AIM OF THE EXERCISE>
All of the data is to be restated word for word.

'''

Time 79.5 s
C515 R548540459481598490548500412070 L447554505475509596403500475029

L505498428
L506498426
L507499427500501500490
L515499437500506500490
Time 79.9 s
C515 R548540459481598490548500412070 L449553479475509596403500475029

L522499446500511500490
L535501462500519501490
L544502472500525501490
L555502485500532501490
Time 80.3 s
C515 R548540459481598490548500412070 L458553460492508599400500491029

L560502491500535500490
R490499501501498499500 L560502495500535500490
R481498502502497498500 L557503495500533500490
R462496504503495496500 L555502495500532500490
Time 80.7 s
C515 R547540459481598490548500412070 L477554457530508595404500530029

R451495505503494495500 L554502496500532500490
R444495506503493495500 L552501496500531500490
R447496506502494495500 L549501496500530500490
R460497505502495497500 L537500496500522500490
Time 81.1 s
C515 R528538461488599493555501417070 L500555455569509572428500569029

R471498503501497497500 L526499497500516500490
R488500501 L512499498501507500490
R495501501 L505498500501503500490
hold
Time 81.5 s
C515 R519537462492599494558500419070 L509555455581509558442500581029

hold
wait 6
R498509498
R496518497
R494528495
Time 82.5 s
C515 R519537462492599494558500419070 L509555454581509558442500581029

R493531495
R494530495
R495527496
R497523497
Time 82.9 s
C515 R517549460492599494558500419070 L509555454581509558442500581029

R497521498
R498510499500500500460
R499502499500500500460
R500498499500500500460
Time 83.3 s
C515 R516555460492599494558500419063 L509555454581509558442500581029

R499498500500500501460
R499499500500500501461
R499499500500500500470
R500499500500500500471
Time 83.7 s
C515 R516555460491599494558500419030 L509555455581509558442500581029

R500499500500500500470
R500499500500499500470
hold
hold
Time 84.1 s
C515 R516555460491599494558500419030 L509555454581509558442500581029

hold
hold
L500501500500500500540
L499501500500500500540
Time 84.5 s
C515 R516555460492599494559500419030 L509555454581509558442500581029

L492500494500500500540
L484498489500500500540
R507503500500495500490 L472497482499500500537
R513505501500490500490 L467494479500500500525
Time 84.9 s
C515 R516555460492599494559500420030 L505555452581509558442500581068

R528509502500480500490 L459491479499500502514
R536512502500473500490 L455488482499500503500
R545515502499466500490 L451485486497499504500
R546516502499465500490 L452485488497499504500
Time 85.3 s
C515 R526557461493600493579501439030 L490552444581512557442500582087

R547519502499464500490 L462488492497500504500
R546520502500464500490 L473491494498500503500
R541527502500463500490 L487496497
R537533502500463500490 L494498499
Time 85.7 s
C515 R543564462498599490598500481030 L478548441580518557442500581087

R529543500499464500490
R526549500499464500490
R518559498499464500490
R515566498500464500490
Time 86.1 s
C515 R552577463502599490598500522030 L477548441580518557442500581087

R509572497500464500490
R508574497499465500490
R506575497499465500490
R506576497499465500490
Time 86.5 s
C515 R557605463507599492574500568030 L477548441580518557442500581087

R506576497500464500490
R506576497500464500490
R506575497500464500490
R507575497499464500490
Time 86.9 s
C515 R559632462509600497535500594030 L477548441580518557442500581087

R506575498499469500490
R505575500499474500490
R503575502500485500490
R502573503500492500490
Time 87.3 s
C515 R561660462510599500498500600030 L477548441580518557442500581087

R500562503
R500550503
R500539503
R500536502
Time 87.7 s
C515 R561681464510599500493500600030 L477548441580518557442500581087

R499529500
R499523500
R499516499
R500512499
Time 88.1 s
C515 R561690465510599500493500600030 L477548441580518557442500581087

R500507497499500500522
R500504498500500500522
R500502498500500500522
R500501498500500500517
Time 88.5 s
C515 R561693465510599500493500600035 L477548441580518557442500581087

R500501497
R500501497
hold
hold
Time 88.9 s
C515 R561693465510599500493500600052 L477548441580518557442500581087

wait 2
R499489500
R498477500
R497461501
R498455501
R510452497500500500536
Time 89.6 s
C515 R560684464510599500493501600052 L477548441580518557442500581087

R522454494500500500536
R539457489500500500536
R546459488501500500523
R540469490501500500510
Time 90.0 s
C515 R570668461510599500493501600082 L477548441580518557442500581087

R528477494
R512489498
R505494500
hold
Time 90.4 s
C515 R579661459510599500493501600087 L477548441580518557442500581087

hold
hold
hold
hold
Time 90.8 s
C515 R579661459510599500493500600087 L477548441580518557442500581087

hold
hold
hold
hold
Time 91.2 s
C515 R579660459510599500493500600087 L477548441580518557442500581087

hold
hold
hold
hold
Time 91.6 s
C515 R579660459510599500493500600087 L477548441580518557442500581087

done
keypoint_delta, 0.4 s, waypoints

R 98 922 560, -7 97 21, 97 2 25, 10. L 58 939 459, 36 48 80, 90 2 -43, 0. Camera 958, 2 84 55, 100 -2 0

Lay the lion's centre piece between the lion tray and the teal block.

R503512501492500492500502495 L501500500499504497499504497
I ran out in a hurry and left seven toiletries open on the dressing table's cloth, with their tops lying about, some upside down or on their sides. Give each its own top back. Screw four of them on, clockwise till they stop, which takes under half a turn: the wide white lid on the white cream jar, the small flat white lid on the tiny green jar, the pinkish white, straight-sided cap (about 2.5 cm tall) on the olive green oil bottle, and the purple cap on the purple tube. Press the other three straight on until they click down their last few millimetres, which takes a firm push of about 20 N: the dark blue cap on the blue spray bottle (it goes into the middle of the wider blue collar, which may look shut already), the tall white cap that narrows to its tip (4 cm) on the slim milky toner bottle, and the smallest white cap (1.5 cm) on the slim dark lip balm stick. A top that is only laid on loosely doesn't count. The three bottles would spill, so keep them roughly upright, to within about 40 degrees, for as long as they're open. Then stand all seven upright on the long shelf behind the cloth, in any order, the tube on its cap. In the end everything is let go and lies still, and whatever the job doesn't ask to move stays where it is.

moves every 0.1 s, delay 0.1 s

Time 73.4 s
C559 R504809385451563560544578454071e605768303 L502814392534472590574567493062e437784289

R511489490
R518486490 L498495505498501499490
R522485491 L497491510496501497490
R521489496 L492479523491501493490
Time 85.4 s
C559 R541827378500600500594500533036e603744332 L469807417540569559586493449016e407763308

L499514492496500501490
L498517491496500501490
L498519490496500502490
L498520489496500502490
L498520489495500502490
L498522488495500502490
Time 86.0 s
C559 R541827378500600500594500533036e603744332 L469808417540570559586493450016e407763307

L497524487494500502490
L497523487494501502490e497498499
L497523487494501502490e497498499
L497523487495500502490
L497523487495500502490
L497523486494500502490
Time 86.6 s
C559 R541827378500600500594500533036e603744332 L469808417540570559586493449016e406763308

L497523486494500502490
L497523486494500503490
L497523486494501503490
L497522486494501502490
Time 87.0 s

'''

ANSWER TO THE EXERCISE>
Time 79.5 s
C515 R548540459481598490548500412070 L447554505475509596403500475029

L505498428
L506498426
L507499427500501500490
L515499437500506500490
Time 79.9 s
C515 R548540459481598490548500412070 L449553479475509596403500475029

L522499446500511500490
L535501462500519501490
L544502472500525501490
L555502485500532501490
Time 80.3 s
C515 R548540459481598490548500412070 L458553460492508599400500491029

L560502491500535500490
R490499501501498499500 L560502495500535500490
R481498502502497498500 L557503495500533500490
R462496504503495496500 L555502495500532500490
Time 80.7 s
C515 R547540459481598490548500412070 L477554457530508595404500530029

R451495505503494495500 L554502496500532500490
R444495506503493495500 L552501496500531500490
R447496506502494495500 L549501496500530500490
R460497505502495497500 L537500496500522500490
Time 81.1 s
C515 R528538461488599493555501417070 L500555455569509572428500569029

R471498503501497497500 L526499497500516500490
R488500501 L512499498501507500490
R495501501 L505498500501503500490
hold
Time 81.5 s
C515 R519537462492599494558500419070 L509555455581509558442500581029

hold
wait 6
R498509498
R496518497
R494528495
Time 82.5 s
C515 R519537462492599494558500419070 L509555454581509558442500581029

R493531495
R494530495
R495527496
R497523497
Time 82.9 s
C515 R517549460492599494558500419070 L509555454581509558442500581029

R497521498
R498510499500500500460
R499502499500500500460
R500498499500500500460
Time 83.3 s
C515 R516555460492599494558500419063 L509555454581509558442500581029

R499498500500500501460
R499499500500500501461
R499499500500500500470
R500499500500500500471
Time 83.7 s
C515 R516555460491599494558500419030 L509555455581509558442500581029

R500499500500500500470
R500499500500499500470
hold
hold
Time 84.1 s
C515 R516555460491599494558500419030 L509555454581509558442500581029

hold
hold
L500501500500500500540
L499501500500500500540
Time 84.5 s
C515 R516555460492599494559500419030 L509555454581509558442500581029

L492500494500500500540
L484498489500500500540
R507503500500495500490 L472497482499500500537
R513505501500490500490 L467494479500500500525
Time 84.9 s
C515 R516555460492599494559500420030 L505555452581509558442500581068

R528509502500480500490 L459491479499500502514
R536512502500473500490 L455488482499500503500
R545515502499466500490 L451485486497499504500
R546516502499465500490 L452485488497499504500
Time 85.3 s
C515 R526557461493600493579501439030 L490552444581512557442500582087

R547519502499464500490 L462488492497500504500
R546520502500464500490 L473491494498500503500
R541527502500463500490 L487496497
R537533502500463500490 L494498499
Time 85.7 s
C515 R543564462498599490598500481030 L478548441580518557442500581087

R529543500499464500490
R526549500499464500490
R518559498499464500490
R515566498500464500490
Time 86.1 s
C515 R552577463502599490598500522030 L477548441580518557442500581087

R509572497500464500490
R508574497499465500490
R506575497499465500490
R506576497499465500490
Time 86.5 s
C515 R557605463507599492574500568030 L477548441580518557442500581087

R506576497500464500490
R506576497500464500490
R506575497500464500490
R507575497499464500490
Time 86.9 s
C515 R559632462509600497535500594030 L477548441580518557442500581087

R506575498499469500490
R505575500499474500490
R503575502500485500490
R502573503500492500490
Time 87.3 s
C515 R561660462510599500498500600030 L477548441580518557442500581087

R500562503
R500550503
R500539503
R500536502
Time 87.7 s
C515 R561681464510599500493500600030 L477548441580518557442500581087

R499529500
R499523500
R499516499
R500512499
Time 88.1 s
C515 R561690465510599500493500600030 L477548441580518557442500581087

R500507497499500500522
R500504498500500500522
R500502498500500500522
R500501498500500500517
Time 88.5 s
C515 R561693465510599500493500600035 L477548441580518557442500581087

R500501497
R500501497
hold
hold
Time 88.9 s
C515 R561693465510599500493500600052 L477548441580518557442500581087

wait 2
R499489500
R498477500
R497461501
R498455501
R510452497500500500536
Time 89.6 s
C515 R560684464510599500493501600052 L477548441580518557442500581087

R522454494500500500536
R539457489500500500536
R546459488501500500523
R540469490501500500510
Time 90.0 s
C515 R570668461510599500493501600082 L477548441580518557442500581087

R528477494
R512489498
R505494500
hold
Time 90.4 s
C515 R579661459510599500493501600087 L477548441580518557442500581087

hold
hold
hold
hold
Time 90.8 s
C515 R579661459510599500493500600087 L477548441580518557442500581087

hold
hold
hold
hold
Time 91.2 s
C515 R579660459510599500493500600087 L477548441580518557442500581087

hold
hold
hold
hold
Time 91.6 s
C515 R579660459510599500493500600087 L477548441580518557442500581087

done
keypoint_delta, 0.4 s, waypoints

R 98 922 560, -7 97 21, 97 2 25, 10. L 58 939 459, 36 48 80, 90 2 -43, 0. Camera 958, 2 84 55, 100 -2 0

Lay the lion's centre piece between the lion tray and the teal block.

R503512501492500492500502495 L501500500499504497499504497
I ran out in a hurry and left seven toiletries open on the dressing table's cloth, with their tops lying about, some upside down or on their sides. Give each its own top back. Screw four of them on, clockwise till they stop, which takes under half a turn: the wide white lid on the white cream jar, the small flat white lid on the tiny green jar, the pinkish white, straight-sided cap (about 2.5 cm tall) on the olive green oil bottle, and the purple cap on the purple tube. Press the other three straight on until they click down their last few millimetres, which takes a firm push of about 20 N: the dark blue cap on the blue spray bottle (it goes into the middle of the wider blue collar, which may look shut already), the tall white cap that narrows to its tip (4 cm) on the slim milky toner bottle, and the smallest white cap (1.5 cm) on the slim dark lip balm stick. A top that is only laid on loosely doesn't count. The three bottles would spill, so keep them roughly upright, to within about 40 degrees, for as long as they're open. Then stand all seven upright on the long shelf behind the cloth, in any order, the tube on its cap. In the end everything is let go and lies still, and whatever the job doesn't ask to move stays where it is.

moves every 0.1 s, delay 0.1 s

Time 73.4 s
C559 R504809385451563560544578454071e605768303 L502814392534472590574567493062e437784289

R511489490
R518486490 L498495505498501499490
R522485491 L497491510496501497490
R521489496 L492479523491501493490
Time 85.4 s
C559 R541827378500600500594500533036e603744332 L469807417540569559586493449016e407763308

L499514492496500501490
L498517491496500501490
L498519490496500502490
L498520489496500502490
L498520489495500502490
L498522488495500502490
Time 86.0 s
C559 R541827378500600500594500533036e603744332 L469808417540570559586493450016e407763307

L497524487494500502490
L497523487494501502490e497498499
L497523487494501502490e497498499
L497523487495500502490
L497523487495500502490
L497523486494500502490
Time 86.6 s
C559 R541827378500600500594500533036e603744332 L469808417540570559586493449016e406763308

L497523486494500502490
L497523486494500503490
L497523486494501503490
L497522486494501502490
Time 87.0 s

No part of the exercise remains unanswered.